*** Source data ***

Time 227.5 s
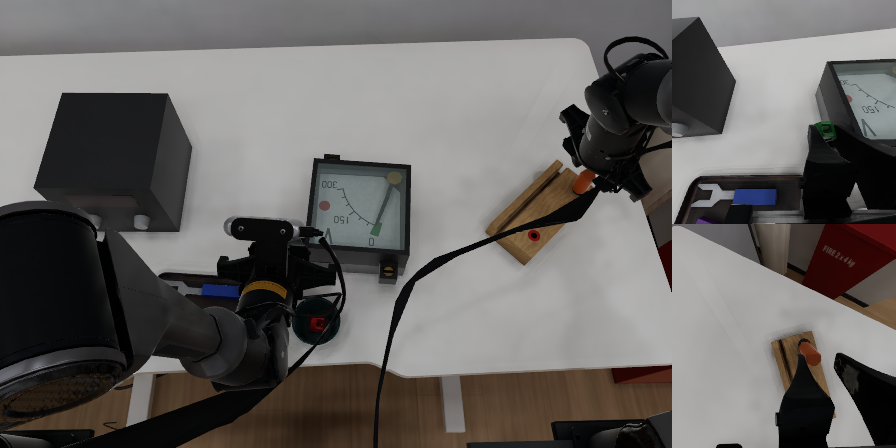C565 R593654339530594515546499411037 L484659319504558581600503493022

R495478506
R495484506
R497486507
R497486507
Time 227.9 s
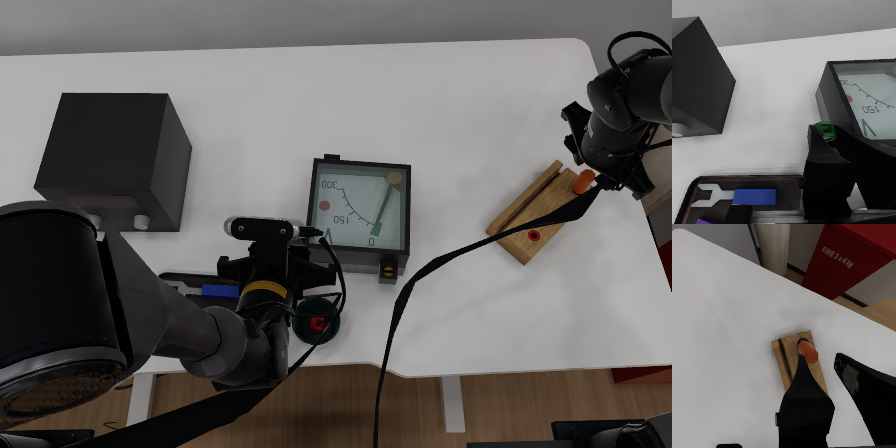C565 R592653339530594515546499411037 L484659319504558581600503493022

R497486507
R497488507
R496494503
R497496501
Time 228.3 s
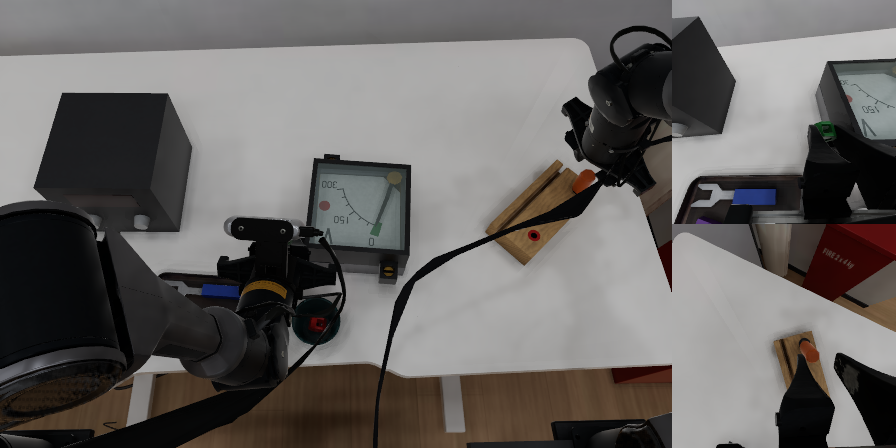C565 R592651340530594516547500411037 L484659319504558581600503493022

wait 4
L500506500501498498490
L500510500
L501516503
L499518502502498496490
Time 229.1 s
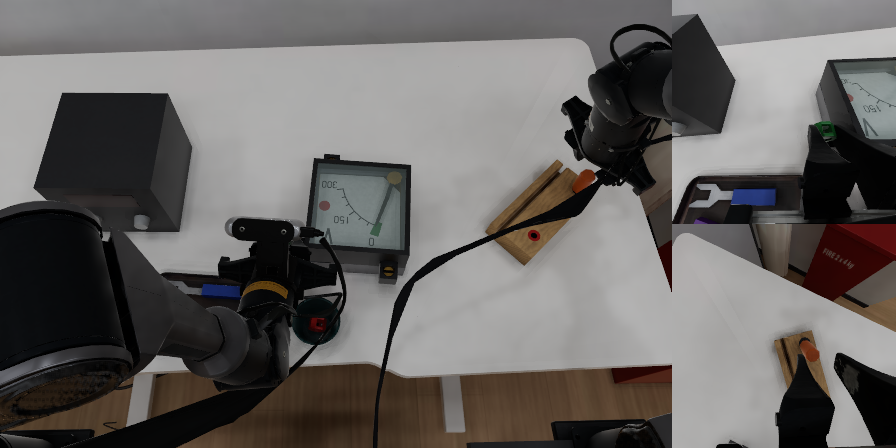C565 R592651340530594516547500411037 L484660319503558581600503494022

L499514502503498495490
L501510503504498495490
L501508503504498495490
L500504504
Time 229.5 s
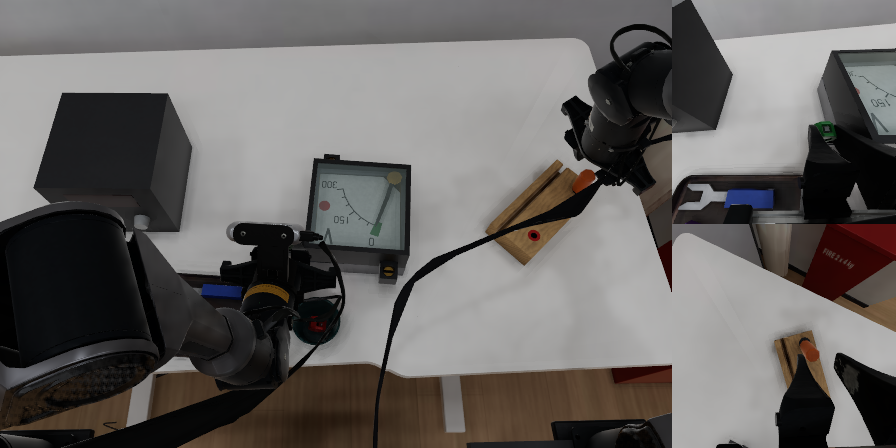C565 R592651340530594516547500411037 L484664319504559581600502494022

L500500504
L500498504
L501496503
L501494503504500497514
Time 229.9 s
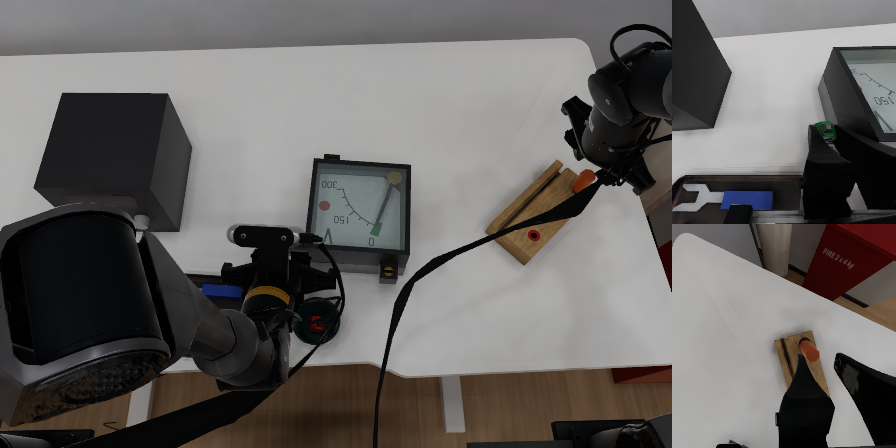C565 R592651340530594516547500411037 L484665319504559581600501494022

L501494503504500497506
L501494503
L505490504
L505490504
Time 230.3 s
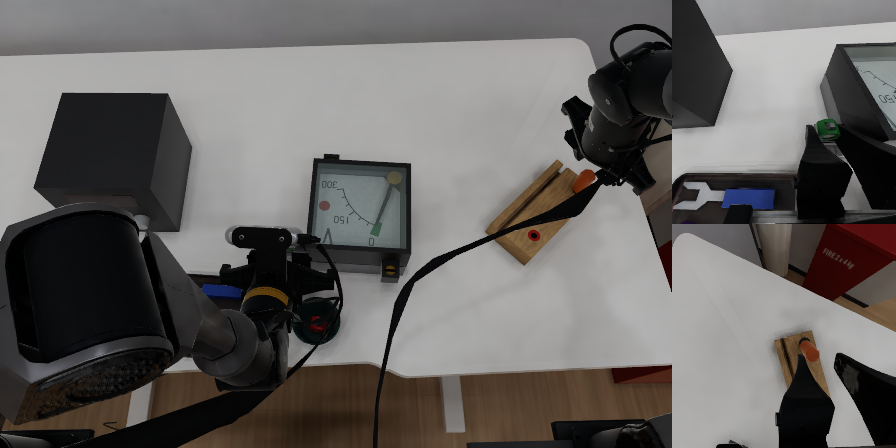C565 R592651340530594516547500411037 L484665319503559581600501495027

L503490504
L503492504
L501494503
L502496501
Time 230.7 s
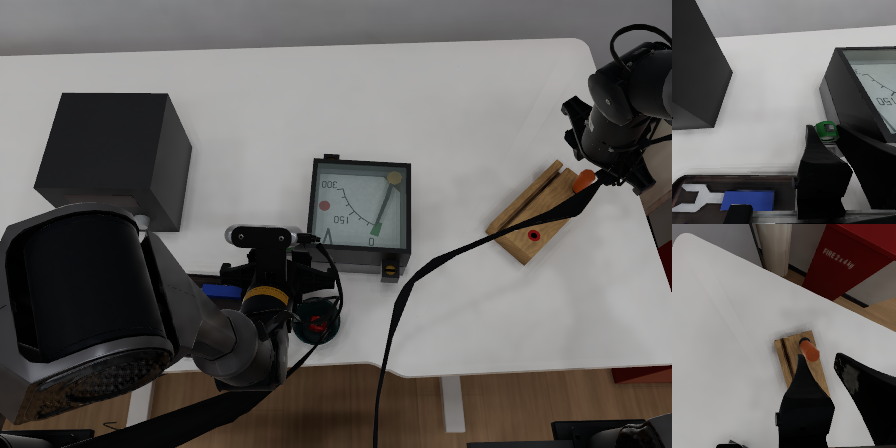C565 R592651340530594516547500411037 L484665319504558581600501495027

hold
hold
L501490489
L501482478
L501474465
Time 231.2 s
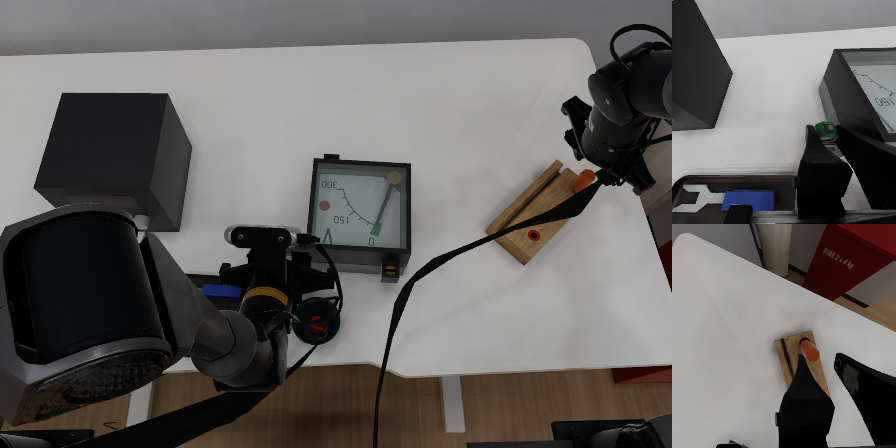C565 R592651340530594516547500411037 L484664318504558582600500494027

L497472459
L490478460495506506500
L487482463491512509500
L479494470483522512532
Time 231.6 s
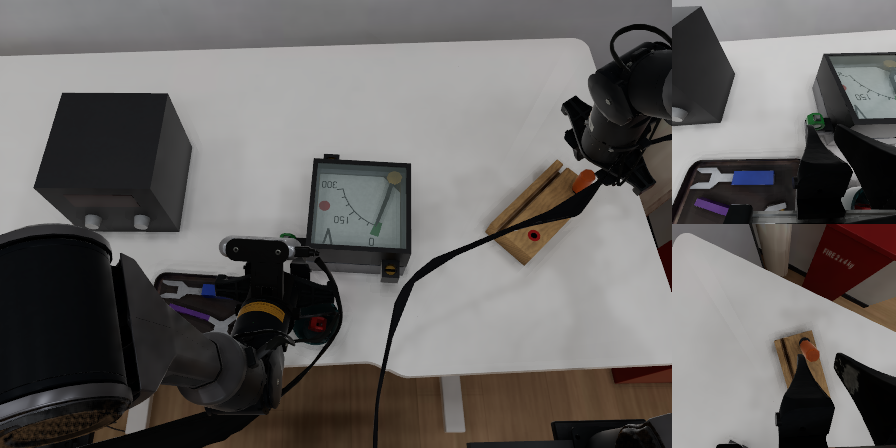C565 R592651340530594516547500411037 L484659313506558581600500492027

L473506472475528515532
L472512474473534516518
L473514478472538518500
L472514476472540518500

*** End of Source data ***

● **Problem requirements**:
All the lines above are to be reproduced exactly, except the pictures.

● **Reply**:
Time 227.5 s
C565 R593654339530594515546499411037 L484659319504558581600503493022

R495478506
R495484506
R497486507
R497486507
Time 227.9 s
C565 R592653339530594515546499411037 L484659319504558581600503493022

R497486507
R497488507
R496494503
R497496501
Time 228.3 s
C565 R592651340530594516547500411037 L484659319504558581600503493022

wait 4
L500506500501498498490
L500510500
L501516503
L499518502502498496490
Time 229.1 s
C565 R592651340530594516547500411037 L484660319503558581600503494022

L499514502503498495490
L501510503504498495490
L501508503504498495490
L500504504
Time 229.5 s
C565 R592651340530594516547500411037 L484664319504559581600502494022

L500500504
L500498504
L501496503
L501494503504500497514
Time 229.9 s
C565 R592651340530594516547500411037 L484665319504559581600501494022

L501494503504500497506
L501494503
L505490504
L505490504
Time 230.3 s
C565 R592651340530594516547500411037 L484665319503559581600501495027

L503490504
L503492504
L501494503
L502496501
Time 230.7 s
C565 R592651340530594516547500411037 L484665319504558581600501495027

hold
hold
L501490489
L501482478
L501474465
Time 231.2 s
C565 R592651340530594516547500411037 L484664318504558582600500494027

L497472459
L490478460495506506500
L487482463491512509500
L479494470483522512532
Time 231.6 s
C565 R592651340530594516547500411037 L484659313506558581600500492027

L473506472475528515532
L472512474473534516518
L473514478472538518500
L472514476472540518500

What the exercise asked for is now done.